Over the past few months, I’ve had several people ask me about the tools I use to put papers together. I maintain a page of resources somewhat grandiosely headed “Writing and Presenting Social Science”. Really it just makes public some configuration files and templates for my text editor and related tools. Things have changed a little recently—which led to people asking the questions—so I will try to lay out the current setup here. I will also try to avoid veering off into generalized noodling about the nature of writing or creativity. (That’s fine for Merlin.) This is mostly because although I am not a bad writer, I am an excellent procrastinator, and it is embarrassing to write about how to write papers when you could be actually writing papers. My excuse today is that I have a headcold.
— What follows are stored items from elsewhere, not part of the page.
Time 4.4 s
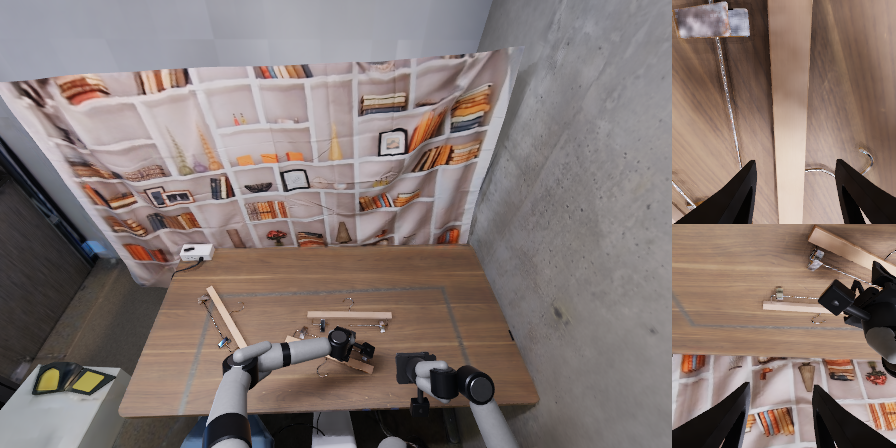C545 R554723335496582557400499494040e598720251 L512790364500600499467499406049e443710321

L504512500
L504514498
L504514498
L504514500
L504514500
So, first I will say a little bit about the general problem, and then I will tell you something specific: how to take the draft of a scholarly paper, typically including bibliographical references, figures, and the results of some data analysis, and turn it into nice-looking PDF and HTML output. The hopefully redeeming thing about this discussion is that it will help you use the various resources I make available for doing this. If you want to copy what I do, you should be able to. But I am not saying you ought to. Nor am I making any claim that what I do is right, rational, efficient, productive, or psychologically healthy. As in an earlier discussion of mine on this topic, my chief counterexample to taking anything here as advice about writing or productivity is my wife, who—as I type this—is seated opposite me at the dining room table, putting the final touches to a book written in Microsoft Word. I think MS Word is unpleasant to use for all kinds of reasons, and perhaps you agree. The fact remains she just used it to write a book that will be published later this year by Oxford University Press. On this side of the table, meanwhile, I have this blog post.

What’s the problem?

The problem is that doing scholarly work is intrinsically a mess. There’s the annoying business of getting ideas and writing them down, of course, but also everything before, during, and around it: data analysis and all that comes with it, and the tedious but unavoidable machinery of scholarly papers—especially citations and references. There is a lot of keep track of, a lot to get right, and a lot to draw together at the time of writing. Academic papers are by no means the only form of writing subject to constraints of this sort. Consider this extremely sensible discussion by Dr Drang, a consulting engineer and blogger you should be reading:

I don’t write fiction, but I can imagine that a lot of fiction writing can be done without any reference materials whatsoever. Similarly, a lot of editorials and opinion pieces are remarkably fact-free; these also can spring directly from the writer’s head. But the type of writing I typically do—mostly for work, but also here—is loaded with facts. I am constantly referring to photographs, drawings, experimental test results, calculations, reports written by others, textbooks, journal articles, and so on. These are not distractions; they are essential to the writing process.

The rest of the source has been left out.